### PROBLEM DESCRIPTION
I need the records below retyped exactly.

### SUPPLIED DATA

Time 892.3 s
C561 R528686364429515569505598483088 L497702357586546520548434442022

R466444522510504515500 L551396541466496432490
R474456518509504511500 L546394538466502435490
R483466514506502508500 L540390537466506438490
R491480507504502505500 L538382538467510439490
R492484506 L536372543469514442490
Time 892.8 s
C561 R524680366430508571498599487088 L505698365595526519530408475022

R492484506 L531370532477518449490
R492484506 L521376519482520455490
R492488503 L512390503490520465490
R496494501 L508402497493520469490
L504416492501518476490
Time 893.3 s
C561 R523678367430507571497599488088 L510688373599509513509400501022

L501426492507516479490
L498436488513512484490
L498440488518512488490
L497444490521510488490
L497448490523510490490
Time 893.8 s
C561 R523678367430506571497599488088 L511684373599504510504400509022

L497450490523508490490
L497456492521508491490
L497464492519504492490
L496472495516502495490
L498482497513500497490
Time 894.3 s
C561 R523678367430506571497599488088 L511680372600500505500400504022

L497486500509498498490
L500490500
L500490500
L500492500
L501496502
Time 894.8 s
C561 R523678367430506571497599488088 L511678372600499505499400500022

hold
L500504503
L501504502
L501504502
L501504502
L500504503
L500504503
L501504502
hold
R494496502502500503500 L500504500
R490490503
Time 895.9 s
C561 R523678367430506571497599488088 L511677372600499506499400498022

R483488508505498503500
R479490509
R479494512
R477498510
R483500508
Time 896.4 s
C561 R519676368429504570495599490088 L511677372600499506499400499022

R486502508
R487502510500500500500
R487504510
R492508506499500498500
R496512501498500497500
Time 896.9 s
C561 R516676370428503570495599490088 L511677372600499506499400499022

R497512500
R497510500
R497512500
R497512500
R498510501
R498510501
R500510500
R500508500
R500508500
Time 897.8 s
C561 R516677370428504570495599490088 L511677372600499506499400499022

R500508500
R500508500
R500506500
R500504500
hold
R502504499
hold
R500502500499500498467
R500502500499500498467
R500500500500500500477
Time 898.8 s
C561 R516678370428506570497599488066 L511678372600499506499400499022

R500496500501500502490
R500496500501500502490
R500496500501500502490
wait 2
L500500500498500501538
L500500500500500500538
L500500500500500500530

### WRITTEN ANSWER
Time 892.3 s
C561 R528686364429515569505598483088 L497702357586546520548434442022

R466444522510504515500 L551396541466496432490
R474456518509504511500 L546394538466502435490
R483466514506502508500 L540390537466506438490
R491480507504502505500 L538382538467510439490
R492484506 L536372543469514442490
Time 892.8 s
C561 R524680366430508571498599487088 L505698365595526519530408475022

R492484506 L531370532477518449490
R492484506 L521376519482520455490
R492488503 L512390503490520465490
R496494501 L508402497493520469490
L504416492501518476490
Time 893.3 s
C561 R523678367430507571497599488088 L510688373599509513509400501022

L501426492507516479490
L498436488513512484490
L498440488518512488490
L497444490521510488490
L497448490523510490490
Time 893.8 s
C561 R523678367430506571497599488088 L511684373599504510504400509022

L497450490523508490490
L497456492521508491490
L497464492519504492490
L496472495516502495490
L498482497513500497490
Time 894.3 s
C561 R523678367430506571497599488088 L511680372600500505500400504022

L497486500509498498490
L500490500
L500490500
L500492500
L501496502
Time 894.8 s
C561 R523678367430506571497599488088 L511678372600499505499400500022

hold
L500504503
L501504502
L501504502
L501504502
L500504503
L500504503
L501504502
hold
R494496502502500503500 L500504500
R490490503
Time 895.9 s
C561 R523678367430506571497599488088 L511677372600499506499400498022

R483488508505498503500
R479490509
R479494512
R477498510
R483500508
Time 896.4 s
C561 R519676368429504570495599490088 L511677372600499506499400499022

R486502508
R487502510500500500500
R487504510
R492508506499500498500
R496512501498500497500
Time 896.9 s
C561 R516676370428503570495599490088 L511677372600499506499400499022

R497512500
R497510500
R497512500
R497512500
R498510501
R498510501
R500510500
R500508500
R500508500
Time 897.8 s
C561 R516677370428504570495599490088 L511677372600499506499400499022

R500508500
R500508500
R500506500
R500504500
hold
R502504499
hold
R500502500499500498467
R500502500499500498467
R500500500500500500477
Time 898.8 s
C561 R516678370428506570497599488066 L511678372600499506499400499022

R500496500501500502490
R500496500501500502490
R500496500501500502490
wait 2
L500500500498500501538
L500500500500500500538
L500500500500500500530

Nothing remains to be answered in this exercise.